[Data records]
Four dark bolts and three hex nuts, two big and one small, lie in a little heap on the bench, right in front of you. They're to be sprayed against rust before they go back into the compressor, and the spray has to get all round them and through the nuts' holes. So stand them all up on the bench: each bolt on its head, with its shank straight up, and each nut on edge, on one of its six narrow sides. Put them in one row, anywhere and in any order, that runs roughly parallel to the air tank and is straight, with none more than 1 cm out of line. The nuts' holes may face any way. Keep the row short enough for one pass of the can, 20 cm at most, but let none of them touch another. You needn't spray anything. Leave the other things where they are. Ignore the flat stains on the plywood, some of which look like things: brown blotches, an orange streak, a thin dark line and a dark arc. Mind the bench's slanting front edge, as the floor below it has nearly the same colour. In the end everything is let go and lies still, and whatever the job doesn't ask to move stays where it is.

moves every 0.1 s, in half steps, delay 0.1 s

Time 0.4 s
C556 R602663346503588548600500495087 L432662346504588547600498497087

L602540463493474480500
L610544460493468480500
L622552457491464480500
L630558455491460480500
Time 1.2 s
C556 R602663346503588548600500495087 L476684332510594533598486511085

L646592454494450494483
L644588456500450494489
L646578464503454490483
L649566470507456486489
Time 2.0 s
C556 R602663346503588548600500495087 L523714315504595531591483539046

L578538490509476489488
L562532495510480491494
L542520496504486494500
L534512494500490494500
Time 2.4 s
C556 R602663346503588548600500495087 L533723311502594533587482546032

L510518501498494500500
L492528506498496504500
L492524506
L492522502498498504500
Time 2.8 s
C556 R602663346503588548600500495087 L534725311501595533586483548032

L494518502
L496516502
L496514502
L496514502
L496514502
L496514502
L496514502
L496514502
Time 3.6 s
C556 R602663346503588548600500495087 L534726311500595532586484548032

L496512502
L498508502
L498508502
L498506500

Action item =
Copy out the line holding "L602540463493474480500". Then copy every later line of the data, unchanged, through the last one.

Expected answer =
L602540463493474480500
L610544460493468480500
L622552457491464480500
L630558455491460480500
Time 1.2 s
C556 R602663346503588548600500495087 L476684332510594533598486511085

L646592454494450494483
L644588456500450494489
L646578464503454490483
L649566470507456486489
Time 2.0 s
C556 R602663346503588548600500495087 L523714315504595531591483539046

L578538490509476489488
L562532495510480491494
L542520496504486494500
L534512494500490494500
Time 2.4 s
C556 R602663346503588548600500495087 L533723311502594533587482546032

L510518501498494500500
L492528506498496504500
L492524506
L492522502498498504500
Time 2.8 s
C556 R602663346503588548600500495087 L534725311501595533586483548032

L494518502
L496516502
L496514502
L496514502
L496514502
L496514502
L496514502
L496514502
Time 3.6 s
C556 R602663346503588548600500495087 L534726311500595532586484548032

L496512502
L498508502
L498508502
L498506500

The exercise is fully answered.